Charges are connected and then kicked by chuck norris

[1MileCrash]

Homework Statement

Two identical conducting spheres, fixed in place, attract each other with a force of 0.111 N when their center to center separation is 45.00 cm. The spheres are then connected by a thin conducting wire. When the wire is removed, the spheres have a net positive charge and repel each other with an electrostatic force of 0.043 N. What was the initial negative charge on one of the spheres, and what was the initial positive charge on the other?

Homework Equations

Coulomb's Law

The Attempt at a Solution

I posted a problem nearly EXACTLY like this and I still don't understand.

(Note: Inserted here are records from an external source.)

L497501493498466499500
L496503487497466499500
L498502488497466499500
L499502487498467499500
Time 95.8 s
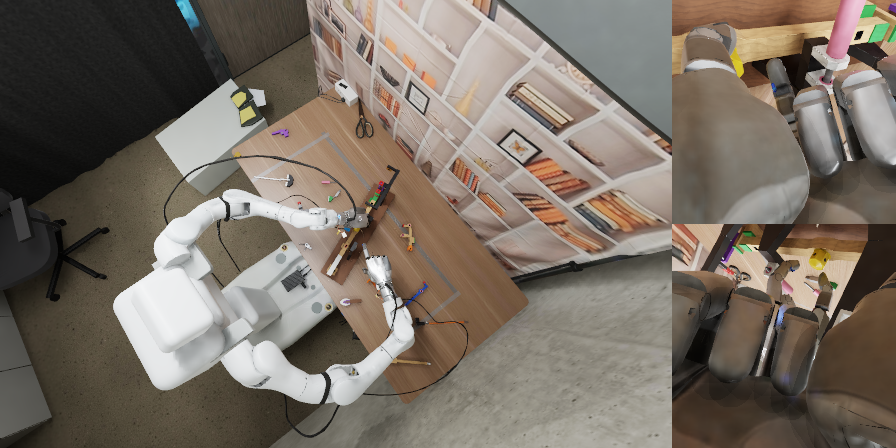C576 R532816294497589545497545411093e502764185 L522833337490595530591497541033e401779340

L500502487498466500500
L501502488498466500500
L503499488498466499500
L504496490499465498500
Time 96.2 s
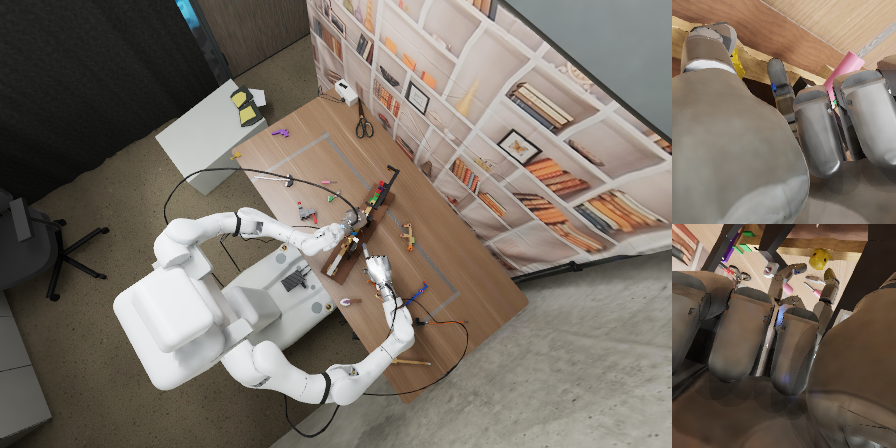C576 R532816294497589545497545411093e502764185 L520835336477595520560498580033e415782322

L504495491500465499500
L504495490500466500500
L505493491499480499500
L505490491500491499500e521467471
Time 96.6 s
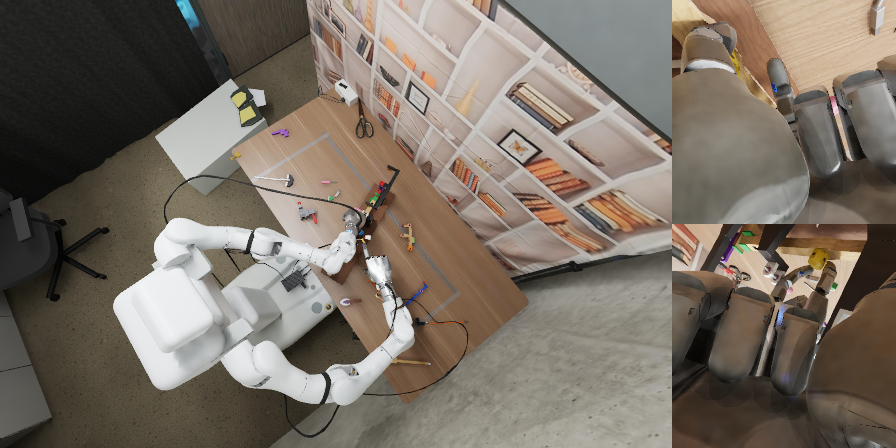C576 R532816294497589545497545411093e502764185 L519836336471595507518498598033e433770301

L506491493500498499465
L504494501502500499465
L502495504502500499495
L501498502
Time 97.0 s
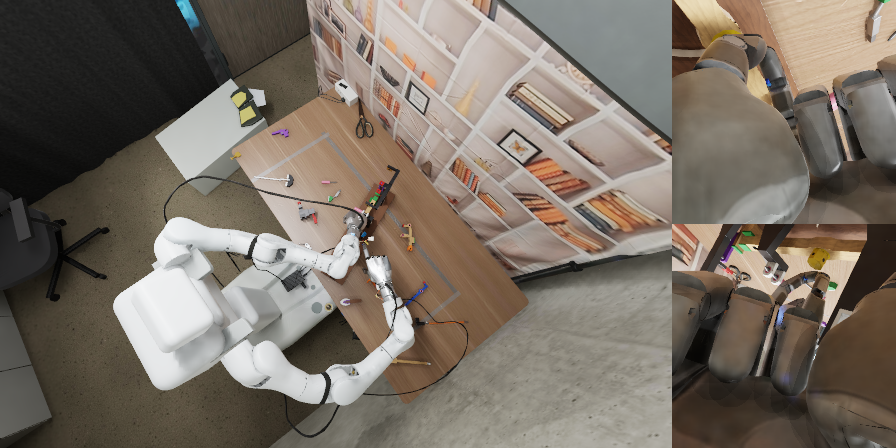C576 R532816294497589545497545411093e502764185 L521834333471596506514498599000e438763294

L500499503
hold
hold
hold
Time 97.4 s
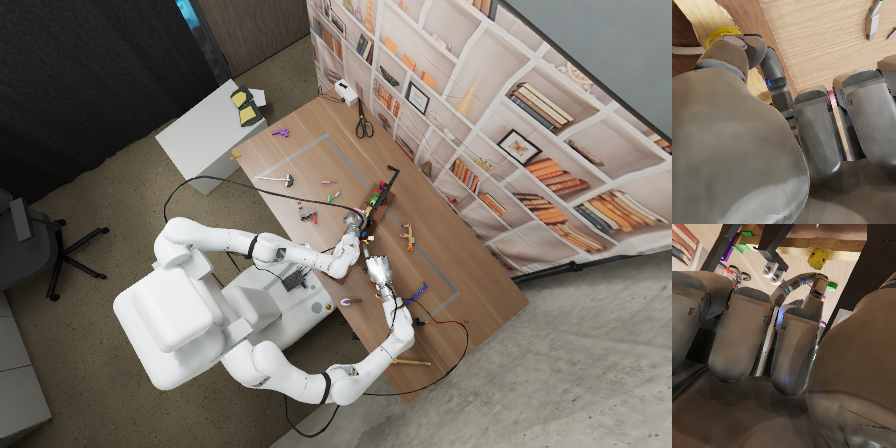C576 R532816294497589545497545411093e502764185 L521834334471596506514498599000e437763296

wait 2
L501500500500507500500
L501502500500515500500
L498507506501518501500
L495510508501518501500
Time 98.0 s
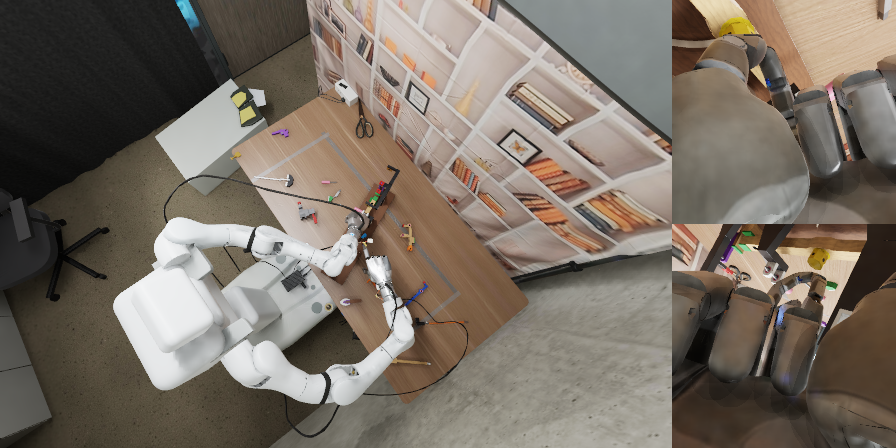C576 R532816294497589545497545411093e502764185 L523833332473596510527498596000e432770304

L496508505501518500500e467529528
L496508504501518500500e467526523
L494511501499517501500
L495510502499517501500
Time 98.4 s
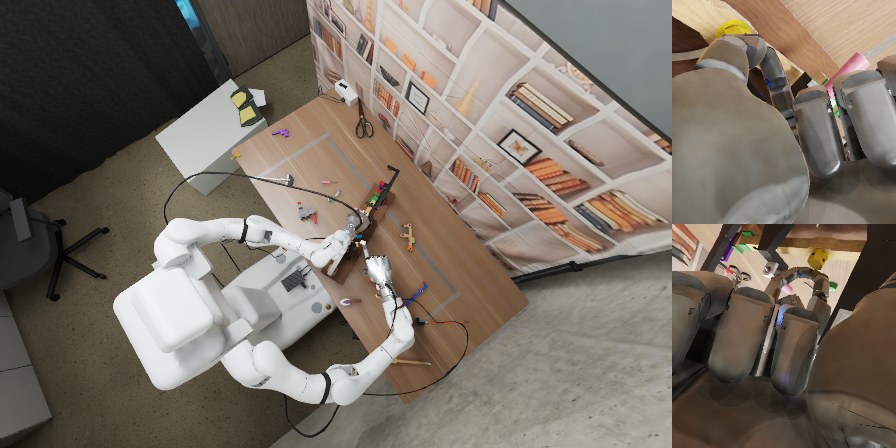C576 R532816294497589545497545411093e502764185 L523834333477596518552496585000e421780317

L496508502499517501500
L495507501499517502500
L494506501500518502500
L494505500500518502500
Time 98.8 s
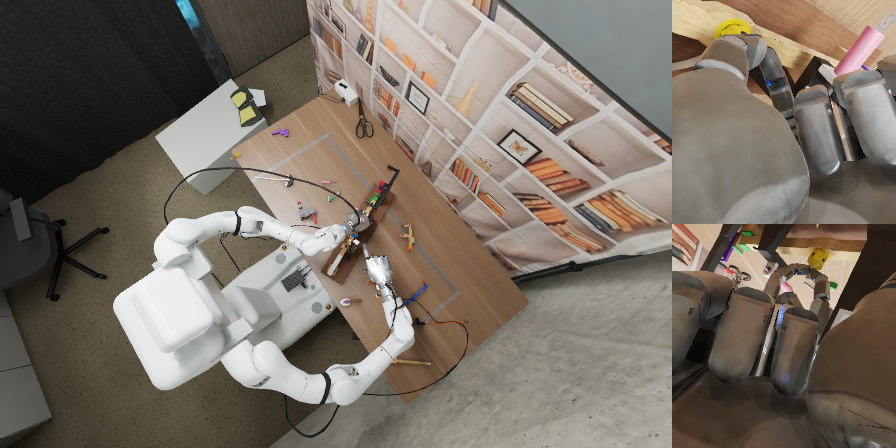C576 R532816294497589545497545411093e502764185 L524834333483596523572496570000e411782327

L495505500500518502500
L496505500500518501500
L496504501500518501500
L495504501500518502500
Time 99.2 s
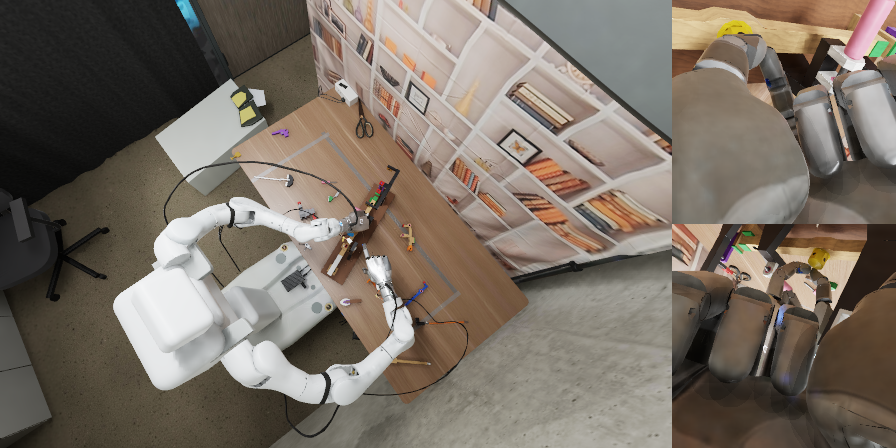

First, since they are attracting initially I know they have opposite signs. To be mathematically consistent, I will then call this force in the negative direction.

$-.111 = kq_{1}q_{2}r^{-2}$

I also know that after being connected, both spheres have a charge of

$q_{f} = 0.5(q_{1} + q_{2})$

So then I can use Coulomb's Law with the final force,

$0.43 = kq^{2}_{f}r^{-2}$

Which allows me to solve for that final charge.

$9.84x10^{-8} = q_{f}$

Then I can use this numerical value to solve for one of the initial forces.

$1.96x10^{-7} - q_{1} = q_{2}$

Then I can substitute this into the initial force equation for a quadratic.

$0 = 1.96x10^{-7}q_{1} - q^{2}_{1} + 2.5x10^{-14}$

Then I can use the quadratic formula to get the two solutions,

-8.8x10^-8, and 2.84x10^-7.

Then I can hit submit to waste one of my attempts because I am doing it wrong.

 

[Harrisonized]

repel each other with an electrostatic force of 0.043 N.

So then I can use Coulomb's Law with the final force,

$0.43 = kq^{2}_{f}r^{-2}$

Because of this?

 

[1MileCrash]

No, typo.

 

[Harrisonized]

Well, here's how I would have done it.

F_i = kq₁q₂r^-2

F_f = kq_f²r^-2
↓ q_f = 0.5(q₁+q₂)
= 0.25k(q₁+q₂)²r^-2

q₂ = (4F_f k^-1r²)^1/2 -q₁

F_f = 0.25k(q₁²+2q₁q₂+q₂²)r^-2
= 0.25k(q₁²+q₂²)r^-2+0.5F_i

4(F_f -0.5F_i)k^-1r² = q₁²+q₂²
4(F_f -0.5F_i)k^-1r² = q₁²+((4F_f k^-1r²)^1/2 -q₁)²
4(F_f -0.5F_i)k^-1r² = q₁²+(q₁²-2(4F_f k^-1r²)^1/2q₁+4F_f k^-1r²)
2q₁²-2(4F_f k^-1r²)^1/2q₁+4F_f k^-1r²-4(F_f -0.5F_i)k^-1r² = 0
q₁²-(4F_f k^-1r²)^1/2q₁+F_i k^-1r² = 0

q₁ = (4F_f k^-1r²)^1/2 ± √(4F_f k^-1r² -4F_i k^-1r²)/2
q₁ = (4F_f k^-1r²)^1/2 ± ((F_f -F_i)k^-1r²)^1/2
q₁ = ((4F_f ±(F_f -F_i))k^-1r²)^1/2

Then plug in numbers. The reason it is better this way is that now you have solved this problem for all possible given numbers, rather than only the one specifically given. It's also easy to check if the equation makes dimensional sense (if it fits the form of the Coulomb's law).

For this problem:
F_f = 0.043N and F_i = -0.111N. Since k is normally given in Nm²C^-2, if you convert the r = 45.00 cm to meters, then the units of q is in Coulombs.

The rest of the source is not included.